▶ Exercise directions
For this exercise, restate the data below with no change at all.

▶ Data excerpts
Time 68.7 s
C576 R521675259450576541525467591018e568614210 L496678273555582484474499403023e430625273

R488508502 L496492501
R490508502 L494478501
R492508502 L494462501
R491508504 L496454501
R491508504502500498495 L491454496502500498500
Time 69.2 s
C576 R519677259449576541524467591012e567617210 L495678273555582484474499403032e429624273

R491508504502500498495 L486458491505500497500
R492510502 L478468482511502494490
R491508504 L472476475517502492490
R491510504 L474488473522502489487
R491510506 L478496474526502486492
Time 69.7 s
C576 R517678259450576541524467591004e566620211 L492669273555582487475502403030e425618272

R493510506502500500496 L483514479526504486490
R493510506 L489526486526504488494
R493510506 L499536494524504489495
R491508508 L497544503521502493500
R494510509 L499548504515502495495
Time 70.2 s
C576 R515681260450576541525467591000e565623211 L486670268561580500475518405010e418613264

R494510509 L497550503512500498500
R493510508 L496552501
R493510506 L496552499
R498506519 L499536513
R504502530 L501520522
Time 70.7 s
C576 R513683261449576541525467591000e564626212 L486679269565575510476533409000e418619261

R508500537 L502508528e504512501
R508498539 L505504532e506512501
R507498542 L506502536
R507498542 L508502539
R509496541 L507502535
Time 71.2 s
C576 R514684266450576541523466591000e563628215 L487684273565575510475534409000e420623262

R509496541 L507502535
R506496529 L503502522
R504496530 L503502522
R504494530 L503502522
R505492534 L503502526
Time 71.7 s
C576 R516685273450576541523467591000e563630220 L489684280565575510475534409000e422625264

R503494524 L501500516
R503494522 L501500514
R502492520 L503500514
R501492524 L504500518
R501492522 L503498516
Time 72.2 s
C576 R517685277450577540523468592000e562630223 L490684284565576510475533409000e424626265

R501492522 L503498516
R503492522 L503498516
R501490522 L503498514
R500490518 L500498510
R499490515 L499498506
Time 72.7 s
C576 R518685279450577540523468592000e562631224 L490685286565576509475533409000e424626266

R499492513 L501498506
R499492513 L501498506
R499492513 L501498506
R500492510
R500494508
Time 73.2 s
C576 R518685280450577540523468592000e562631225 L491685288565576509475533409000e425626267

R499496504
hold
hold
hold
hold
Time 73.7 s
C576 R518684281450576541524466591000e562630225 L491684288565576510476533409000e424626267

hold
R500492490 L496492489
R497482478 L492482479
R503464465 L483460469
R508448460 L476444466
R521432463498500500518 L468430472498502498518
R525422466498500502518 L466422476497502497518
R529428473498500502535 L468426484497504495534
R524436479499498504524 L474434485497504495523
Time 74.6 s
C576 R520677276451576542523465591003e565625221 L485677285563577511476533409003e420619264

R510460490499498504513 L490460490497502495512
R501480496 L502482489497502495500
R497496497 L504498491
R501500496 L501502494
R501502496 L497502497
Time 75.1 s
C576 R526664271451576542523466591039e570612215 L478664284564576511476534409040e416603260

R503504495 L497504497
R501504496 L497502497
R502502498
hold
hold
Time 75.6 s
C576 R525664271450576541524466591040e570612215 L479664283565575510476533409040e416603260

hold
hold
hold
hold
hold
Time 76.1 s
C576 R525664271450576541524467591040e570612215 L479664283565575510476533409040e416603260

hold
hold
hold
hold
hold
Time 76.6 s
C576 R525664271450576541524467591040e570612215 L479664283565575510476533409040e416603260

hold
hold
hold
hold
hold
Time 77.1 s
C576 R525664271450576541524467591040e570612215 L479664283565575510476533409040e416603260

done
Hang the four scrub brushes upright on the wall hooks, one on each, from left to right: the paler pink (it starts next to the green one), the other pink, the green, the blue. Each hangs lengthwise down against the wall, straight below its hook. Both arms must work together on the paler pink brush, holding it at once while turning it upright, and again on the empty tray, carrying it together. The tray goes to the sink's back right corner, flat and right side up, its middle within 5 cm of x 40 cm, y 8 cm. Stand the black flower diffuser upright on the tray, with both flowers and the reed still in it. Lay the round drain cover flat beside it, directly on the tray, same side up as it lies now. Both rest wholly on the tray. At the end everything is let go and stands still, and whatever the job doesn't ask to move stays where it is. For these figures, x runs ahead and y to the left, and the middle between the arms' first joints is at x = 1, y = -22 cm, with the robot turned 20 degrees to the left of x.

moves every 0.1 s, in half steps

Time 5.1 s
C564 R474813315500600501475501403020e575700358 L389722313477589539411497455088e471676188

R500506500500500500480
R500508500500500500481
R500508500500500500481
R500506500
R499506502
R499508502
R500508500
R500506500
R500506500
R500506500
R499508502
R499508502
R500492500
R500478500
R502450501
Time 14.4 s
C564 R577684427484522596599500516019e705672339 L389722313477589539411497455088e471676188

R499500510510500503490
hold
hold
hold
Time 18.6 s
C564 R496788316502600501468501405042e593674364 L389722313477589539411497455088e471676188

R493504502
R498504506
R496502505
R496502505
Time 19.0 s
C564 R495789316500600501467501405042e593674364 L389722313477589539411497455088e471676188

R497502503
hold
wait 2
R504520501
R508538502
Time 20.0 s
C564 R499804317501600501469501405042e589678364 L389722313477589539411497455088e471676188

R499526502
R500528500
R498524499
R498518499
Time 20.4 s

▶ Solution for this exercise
Time 68.7 s
C576 R521675259450576541525467591018e568614210 L496678273555582484474499403023e430625273

R488508502 L496492501
R490508502 L494478501
R492508502 L494462501
R491508504 L496454501
R491508504502500498495 L491454496502500498500
Time 69.2 s
C576 R519677259449576541524467591012e567617210 L495678273555582484474499403032e429624273

R491508504502500498495 L486458491505500497500
R492510502 L478468482511502494490
R491508504 L472476475517502492490
R491510504 L474488473522502489487
R491510506 L478496474526502486492
Time 69.7 s
C576 R517678259450576541524467591004e566620211 L492669273555582487475502403030e425618272

R493510506502500500496 L483514479526504486490
R493510506 L489526486526504488494
R493510506 L499536494524504489495
R491508508 L497544503521502493500
R494510509 L499548504515502495495
Time 70.2 s
C576 R515681260450576541525467591000e565623211 L486670268561580500475518405010e418613264

R494510509 L497550503512500498500
R493510508 L496552501
R493510506 L496552499
R498506519 L499536513
R504502530 L501520522
Time 70.7 s
C576 R513683261449576541525467591000e564626212 L486679269565575510476533409000e418619261

R508500537 L502508528e504512501
R508498539 L505504532e506512501
R507498542 L506502536
R507498542 L508502539
R509496541 L507502535
Time 71.2 s
C576 R514684266450576541523466591000e563628215 L487684273565575510475534409000e420623262

R509496541 L507502535
R506496529 L503502522
R504496530 L503502522
R504494530 L503502522
R505492534 L503502526
Time 71.7 s
C576 R516685273450576541523467591000e563630220 L489684280565575510475534409000e422625264

R503494524 L501500516
R503494522 L501500514
R502492520 L503500514
R501492524 L504500518
R501492522 L503498516
Time 72.2 s
C576 R517685277450577540523468592000e562630223 L490684284565576510475533409000e424626265

R501492522 L503498516
R503492522 L503498516
R501490522 L503498514
R500490518 L500498510
R499490515 L499498506
Time 72.7 s
C576 R518685279450577540523468592000e562631224 L490685286565576509475533409000e424626266

R499492513 L501498506
R499492513 L501498506
R499492513 L501498506
R500492510
R500494508
Time 73.2 s
C576 R518685280450577540523468592000e562631225 L491685288565576509475533409000e425626267

R499496504
hold
hold
hold
hold
Time 73.7 s
C576 R518684281450576541524466591000e562630225 L491684288565576510476533409000e424626267

hold
R500492490 L496492489
R497482478 L492482479
R503464465 L483460469
R508448460 L476444466
R521432463498500500518 L468430472498502498518
R525422466498500502518 L466422476497502497518
R529428473498500502535 L468426484497504495534
R524436479499498504524 L474434485497504495523
Time 74.6 s
C576 R520677276451576542523465591003e565625221 L485677285563577511476533409003e420619264

R510460490499498504513 L490460490497502495512
R501480496 L502482489497502495500
R497496497 L504498491
R501500496 L501502494
R501502496 L497502497
Time 75.1 s
C576 R526664271451576542523466591039e570612215 L478664284564576511476534409040e416603260

R503504495 L497504497
R501504496 L497502497
R502502498
hold
hold
Time 75.6 s
C576 R525664271450576541524466591040e570612215 L479664283565575510476533409040e416603260

hold
hold
hold
hold
hold
Time 76.1 s
C576 R525664271450576541524467591040e570612215 L479664283565575510476533409040e416603260

hold
hold
hold
hold
hold
Time 76.6 s
C576 R525664271450576541524467591040e570612215 L479664283565575510476533409040e416603260

hold
hold
hold
hold
hold
Time 77.1 s
C576 R525664271450576541524467591040e570612215 L479664283565575510476533409040e416603260

done
Hang the four scrub brushes upright on the wall hooks, one on each, from left to right: the paler pink (it starts next to the green one), the other pink, the green, the blue. Each hangs lengthwise down against the wall, straight below its hook. Both arms must work together on the paler pink brush, holding it at once while turning it upright, and again on the empty tray, carrying it together. The tray goes to the sink's back right corner, flat and right side up, its middle within 5 cm of x 40 cm, y 8 cm. Stand the black flower diffuser upright on the tray, with both flowers and the reed still in it. Lay the round drain cover flat beside it, directly on the tray, same side up as it lies now. Both rest wholly on the tray. At the end everything is let go and stands still, and whatever the job doesn't ask to move stays where it is. For these figures, x runs ahead and y to the left, and the middle between the arms' first joints is at x = 1, y = -22 cm, with the robot turned 20 degrees to the left of x.

moves every 0.1 s, in half steps

Time 5.1 s
C564 R474813315500600501475501403020e575700358 L389722313477589539411497455088e471676188

R500506500500500500480
R500508500500500500481
R500508500500500500481
R500506500
R499506502
R499508502
R500508500
R500506500
R500506500
R500506500
R499508502
R499508502
R500492500
R500478500
R502450501
Time 14.4 s
C564 R577684427484522596599500516019e705672339 L389722313477589539411497455088e471676188

R499500510510500503490
hold
hold
hold
Time 18.6 s
C564 R496788316502600501468501405042e593674364 L389722313477589539411497455088e471676188

R493504502
R498504506
R496502505
R496502505
Time 19.0 s
C564 R495789316500600501467501405042e593674364 L389722313477589539411497455088e471676188

R497502503
hold
wait 2
R504520501
R508538502
Time 20.0 s
C564 R499804317501600501469501405042e589678364 L389722313477589539411497455088e471676188

R499526502
R500528500
R498524499
R498518499
Time 20.4 s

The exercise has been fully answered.